La búsqueda del arma continuaba sin tregua. Habían registrado a todos los habitantes de Gotland con licencia de armas, pero no encontraron en ninguna parte la Korovin utilizada en el asesinato. La policía sabía perfectamente que había gran cantidad de armas ilegales en los hogares suecos. Durante unos meses, a intervalos regulares de varios años, se promulgaba en el país una amnistía durante la cual cualquiera podía entregar anónimamente sus armas a la policía sin correr el riesgo de ser sancionado. Durante el último período de amnistía se habían recogido diecisiete mil armas en tres meses.
Knutas apoyó la frente en las manos. Había algo en toda aquella investigación que era absolutamente erróneo. Solo que no podía descubrir qué.
L
os despiadados rayos del sol la sorprendieron enroscada como una lombriz dentro de su saco de dormir. Tardó un rato en despertarse del todo, pero lo primero que sintió fue un agudo malestar en el estómago.
Entornó los ojos por la luz, y oyó voces en la playa. Se incorporó con ciertas dificultades hasta sentarse y levantó uno de los laterales del cortaviento.
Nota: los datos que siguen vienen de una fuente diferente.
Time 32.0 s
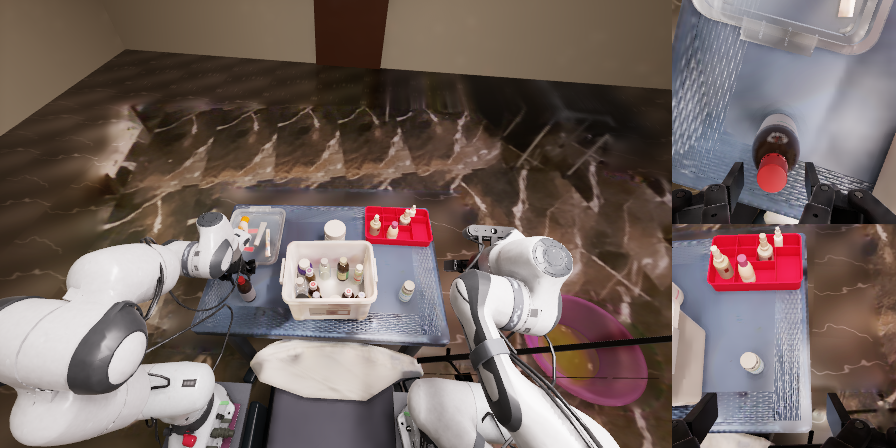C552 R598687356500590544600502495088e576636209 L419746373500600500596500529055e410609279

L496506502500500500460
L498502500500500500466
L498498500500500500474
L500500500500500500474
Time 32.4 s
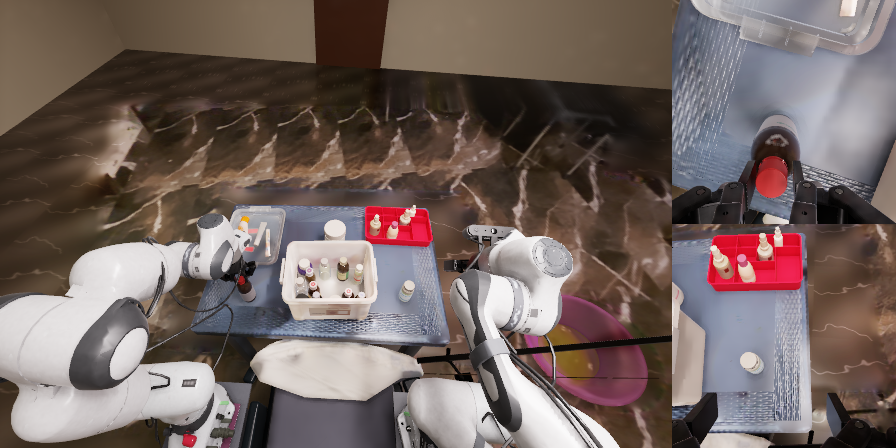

Un grupo de diez a quince personas paseaba por allí. Rondaban los cincuenta años e iban ataviados con mochilas, sombreros y calzado cómodo. Destacaba del murmullo general alguna risa aislada. Siguieron su paseo despreocupadamente; alguien le lanzó una mirada, pero enseguida volvió la cabeza. Nadie le prestó atención.
El saco de dormir que había al lado del suyo estaba vacío. Llevaba puesto el reloj; eran las once y cuarto. ¡Santo cielo! ¿Cómo había podido dormir hasta tan tarde? Volvió a mirar fuera. No se veía a Tanja por ningún sitio. ¿Se habría ido a dar un paseo o estaría nadando más allá? Entonces, se le despejó la cabeza y recordó lo que había pasado la noche anterior: los chicos de Estocolmo. Lo habían pasado bien, hicieron una barbacoa, se bañaron y bebieron un montón de cervezas y de copas. Uno de ellos tenía una guitarra; se había enamorado un poco de él oyéndole tocar. Y de repente se sintió mal y no pudo seguir con ellos, todo le daba vueltas. Tuvo que tumbarse un rato. Se excusó diciendo que tenía que hacer pis, salió e hizo sus necesidades, vomitó en los carrizos y luego se metió en el saco de dormir detrás del cortaviento. Había pensado echarse solo un rato, hasta que se le pasara el mareo, pero debió de quedarse dormida.
Levantó otra vez el lateral del cortaviento y miró hacia el mar. El barco ya no estaba allí. Se volvió a hundir en el saco de dormir. Tenía la garganta seca, hacía mucho calor y estaba sedienta. Se levantó tambaleándose, buscó una botella de agua y bebió. Hizo pis entre los pinos y luego se lavó en el mar. La cabeza le daba vueltas y estaba muerta de preocupación. ¿Dónde andaría su hermana? ¿Y si le había pasado algo?
—¡Tanja! —gritó tan alto como pudo.
Recorrió la playa solitaria de un lado a otro sin encontrarla. Siguió buscando en el pinar que había en lo alto. Cuanto más la buscaba, más preocupada se sentía. Aquella playa paradisíaca se volvió de repente amenazadora e inhóspita.